Localising Dropout Variance in Twin Networks

TL;DR

This paper introduces a layer-wise variance decomposition for twin-network models, enabling practitioners to locate sources of model failure and improve uncertainty estimation in treatment-effect predictions.

Contribution

It proposes a novel variance decomposition method that distinguishes between encoder and head uncertainties, enhancing diagnostic capabilities in out-of-distribution scenarios.

Findings

Encoder variance dominates under distributional shift.

Encoder uncertainty effectively predicts out-of-distribution errors.

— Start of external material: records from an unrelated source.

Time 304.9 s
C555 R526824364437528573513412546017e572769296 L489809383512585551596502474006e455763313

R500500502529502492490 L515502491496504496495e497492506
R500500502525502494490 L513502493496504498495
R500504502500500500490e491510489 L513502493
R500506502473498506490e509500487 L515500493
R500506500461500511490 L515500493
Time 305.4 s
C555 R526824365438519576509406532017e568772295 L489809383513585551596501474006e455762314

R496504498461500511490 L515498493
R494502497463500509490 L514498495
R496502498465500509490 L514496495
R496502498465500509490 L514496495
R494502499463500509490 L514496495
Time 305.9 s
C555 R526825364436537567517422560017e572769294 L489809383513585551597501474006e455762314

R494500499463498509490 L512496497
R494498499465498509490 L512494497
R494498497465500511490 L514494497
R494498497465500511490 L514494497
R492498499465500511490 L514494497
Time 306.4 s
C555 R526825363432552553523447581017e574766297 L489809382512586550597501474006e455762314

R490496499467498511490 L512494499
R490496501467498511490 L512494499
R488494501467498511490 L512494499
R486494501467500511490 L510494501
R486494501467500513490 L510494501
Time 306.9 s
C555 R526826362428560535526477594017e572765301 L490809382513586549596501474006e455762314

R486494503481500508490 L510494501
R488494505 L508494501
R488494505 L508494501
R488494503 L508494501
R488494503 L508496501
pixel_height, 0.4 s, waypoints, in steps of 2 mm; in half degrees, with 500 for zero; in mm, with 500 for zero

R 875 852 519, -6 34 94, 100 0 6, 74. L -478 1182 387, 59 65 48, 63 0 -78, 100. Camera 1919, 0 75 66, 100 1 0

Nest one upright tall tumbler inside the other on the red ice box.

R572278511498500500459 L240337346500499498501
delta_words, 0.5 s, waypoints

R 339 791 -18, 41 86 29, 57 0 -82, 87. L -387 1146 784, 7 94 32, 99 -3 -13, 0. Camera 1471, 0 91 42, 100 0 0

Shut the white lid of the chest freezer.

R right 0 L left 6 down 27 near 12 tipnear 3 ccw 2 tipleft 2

Decomposition adds minimal computational cost.

Abstract

Accurate individual treatment-effect estimation demands not only reliable point predictions but also uncertainty measures that help practitioners \emph{locate} the source of model failure. We introduce a layer-wise variance decomposition for deep twin-network models: by toggling Monte Carlo Dropout independently in the shared encoder and the outcome heads, we split total predictive variance into an \emph{encoder component} ($\sigma_{\mathrm{enc}}^2$) and a \emph{head component} ($\sigma_{\mathrm{head}}^2$), with $\sigma_{\mathrm{enc}}^2 + \sigma_{\mathrm{head}}^2 \approx \sigma_{\mathrm{tot}}^2$ by the law of total variance. Across three synthetic covariate-shift regimes, the encoder component dominates under distributional shift ($\rho_{\mathrm{enc}}=0.53$) while the head component becomes informative only once encoder uncertainty is controlled. On a real-world twins cohort with induced multivariate shift, only $\sigma_{\mathrm{enc}}^2$ spikes on out-of-distribution samples and becomes the primary error predictor ($\rho_{\mathrm{enc}}\!\approx\!0.89$), while $\sigma_{\mathrm{head}}^2$ remains flat. The decomposition adds negligible cost over standard MC Dropout and provides a practical diagnostic for deciding whether to collect more diverse covariates or more outcome data.